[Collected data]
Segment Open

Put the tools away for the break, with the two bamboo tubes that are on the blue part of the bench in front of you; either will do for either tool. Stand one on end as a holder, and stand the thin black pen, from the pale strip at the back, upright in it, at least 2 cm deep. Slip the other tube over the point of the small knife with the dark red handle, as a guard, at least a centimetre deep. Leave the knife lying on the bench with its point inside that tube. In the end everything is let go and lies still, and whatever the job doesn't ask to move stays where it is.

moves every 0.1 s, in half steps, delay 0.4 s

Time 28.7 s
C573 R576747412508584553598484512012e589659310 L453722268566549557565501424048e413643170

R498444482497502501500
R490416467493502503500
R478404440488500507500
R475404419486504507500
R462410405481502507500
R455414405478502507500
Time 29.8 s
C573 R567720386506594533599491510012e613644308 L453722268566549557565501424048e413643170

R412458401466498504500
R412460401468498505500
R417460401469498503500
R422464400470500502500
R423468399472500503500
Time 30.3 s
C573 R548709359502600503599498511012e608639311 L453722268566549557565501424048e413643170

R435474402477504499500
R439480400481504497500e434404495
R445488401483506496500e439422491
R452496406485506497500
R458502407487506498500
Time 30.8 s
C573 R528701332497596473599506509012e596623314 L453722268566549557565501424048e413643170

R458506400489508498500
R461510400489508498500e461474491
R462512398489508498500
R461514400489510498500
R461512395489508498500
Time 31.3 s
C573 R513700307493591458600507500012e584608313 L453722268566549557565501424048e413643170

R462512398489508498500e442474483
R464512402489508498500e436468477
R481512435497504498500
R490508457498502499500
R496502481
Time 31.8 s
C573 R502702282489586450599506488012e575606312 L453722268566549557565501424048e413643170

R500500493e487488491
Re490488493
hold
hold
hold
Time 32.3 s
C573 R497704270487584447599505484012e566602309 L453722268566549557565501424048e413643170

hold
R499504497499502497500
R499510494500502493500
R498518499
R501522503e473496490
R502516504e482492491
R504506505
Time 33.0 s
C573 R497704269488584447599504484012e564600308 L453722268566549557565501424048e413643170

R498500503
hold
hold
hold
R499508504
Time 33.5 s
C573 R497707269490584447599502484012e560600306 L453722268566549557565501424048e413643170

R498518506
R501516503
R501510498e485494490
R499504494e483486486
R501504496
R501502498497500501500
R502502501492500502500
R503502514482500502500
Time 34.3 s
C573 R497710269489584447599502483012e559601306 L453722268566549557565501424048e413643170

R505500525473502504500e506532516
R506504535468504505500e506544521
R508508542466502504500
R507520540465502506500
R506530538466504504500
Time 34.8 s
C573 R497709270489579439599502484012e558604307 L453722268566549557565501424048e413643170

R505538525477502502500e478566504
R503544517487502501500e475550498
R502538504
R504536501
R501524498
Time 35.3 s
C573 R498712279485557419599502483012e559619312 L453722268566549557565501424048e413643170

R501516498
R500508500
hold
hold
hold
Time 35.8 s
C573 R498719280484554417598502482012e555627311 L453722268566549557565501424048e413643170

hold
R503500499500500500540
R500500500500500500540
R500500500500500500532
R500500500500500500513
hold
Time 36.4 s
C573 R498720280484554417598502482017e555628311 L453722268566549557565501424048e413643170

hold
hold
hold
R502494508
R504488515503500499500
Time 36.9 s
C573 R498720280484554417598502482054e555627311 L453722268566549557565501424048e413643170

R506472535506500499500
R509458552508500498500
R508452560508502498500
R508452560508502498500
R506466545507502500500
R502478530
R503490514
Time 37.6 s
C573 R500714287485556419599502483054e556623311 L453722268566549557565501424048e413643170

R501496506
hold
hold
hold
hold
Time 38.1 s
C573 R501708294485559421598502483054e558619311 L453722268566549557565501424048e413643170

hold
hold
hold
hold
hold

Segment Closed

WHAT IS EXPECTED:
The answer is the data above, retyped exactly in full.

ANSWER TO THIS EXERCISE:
Put the tools away for the break, with the two bamboo tubes that are on the blue part of the bench in front of you; either will do for either tool. Stand one on end as a holder, and stand the thin black pen, from the pale strip at the back, upright in it, at least 2 cm deep. Slip the other tube over the point of the small knife with the dark red handle, as a guard, at least a centimetre deep. Leave the knife lying on the bench with its point inside that tube. In the end everything is let go and lies still, and whatever the job doesn't ask to move stays where it is.

moves every 0.1 s, in half steps, delay 0.4 s

Time 28.7 s
C573 R576747412508584553598484512012e589659310 L453722268566549557565501424048e413643170

R498444482497502501500
R490416467493502503500
R478404440488500507500
R475404419486504507500
R462410405481502507500
R455414405478502507500
Time 29.8 s
C573 R567720386506594533599491510012e613644308 L453722268566549557565501424048e413643170

R412458401466498504500
R412460401468498505500
R417460401469498503500
R422464400470500502500
R423468399472500503500
Time 30.3 s
C573 R548709359502600503599498511012e608639311 L453722268566549557565501424048e413643170

R435474402477504499500
R439480400481504497500e434404495
R445488401483506496500e439422491
R452496406485506497500
R458502407487506498500
Time 30.8 s
C573 R528701332497596473599506509012e596623314 L453722268566549557565501424048e413643170

R458506400489508498500
R461510400489508498500e461474491
R462512398489508498500
R461514400489510498500
R461512395489508498500
Time 31.3 s
C573 R513700307493591458600507500012e584608313 L453722268566549557565501424048e413643170

R462512398489508498500e442474483
R464512402489508498500e436468477
R481512435497504498500
R490508457498502499500
R496502481
Time 31.8 s
C573 R502702282489586450599506488012e575606312 L453722268566549557565501424048e413643170

R500500493e487488491
Re490488493
hold
hold
hold
Time 32.3 s
C573 R497704270487584447599505484012e566602309 L453722268566549557565501424048e413643170

hold
R499504497499502497500
R499510494500502493500
R498518499
R501522503e473496490
R502516504e482492491
R504506505
Time 33.0 s
C573 R497704269488584447599504484012e564600308 L453722268566549557565501424048e413643170

R498500503
hold
hold
hold
R499508504
Time 33.5 s
C573 R497707269490584447599502484012e560600306 L453722268566549557565501424048e413643170

R498518506
R501516503
R501510498e485494490
R499504494e483486486
R501504496
R501502498497500501500
R502502501492500502500
R503502514482500502500
Time 34.3 s
C573 R497710269489584447599502483012e559601306 L453722268566549557565501424048e413643170

R505500525473502504500e506532516
R506504535468504505500e506544521
R508508542466502504500
R507520540465502506500
R506530538466504504500
Time 34.8 s
C573 R497709270489579439599502484012e558604307 L453722268566549557565501424048e413643170

R505538525477502502500e478566504
R503544517487502501500e475550498
R502538504
R504536501
R501524498
Time 35.3 s
C573 R498712279485557419599502483012e559619312 L453722268566549557565501424048e413643170

R501516498
R500508500
hold
hold
hold
Time 35.8 s
C573 R498719280484554417598502482012e555627311 L453722268566549557565501424048e413643170

hold
R503500499500500500540
R500500500500500500540
R500500500500500500532
R500500500500500500513
hold
Time 36.4 s
C573 R498720280484554417598502482017e555628311 L453722268566549557565501424048e413643170

hold
hold
hold
R502494508
R504488515503500499500
Time 36.9 s
C573 R498720280484554417598502482054e555627311 L453722268566549557565501424048e413643170

R506472535506500499500
R509458552508500498500
R508452560508502498500
R508452560508502498500
R506466545507502500500
R502478530
R503490514
Time 37.6 s
C573 R500714287485556419599502483054e556623311 L453722268566549557565501424048e413643170

R501496506
hold
hold
hold
hold
Time 38.1 s
C573 R501708294485559421598502483054e558619311 L453722268566549557565501424048e413643170

hold
hold
hold
hold
hold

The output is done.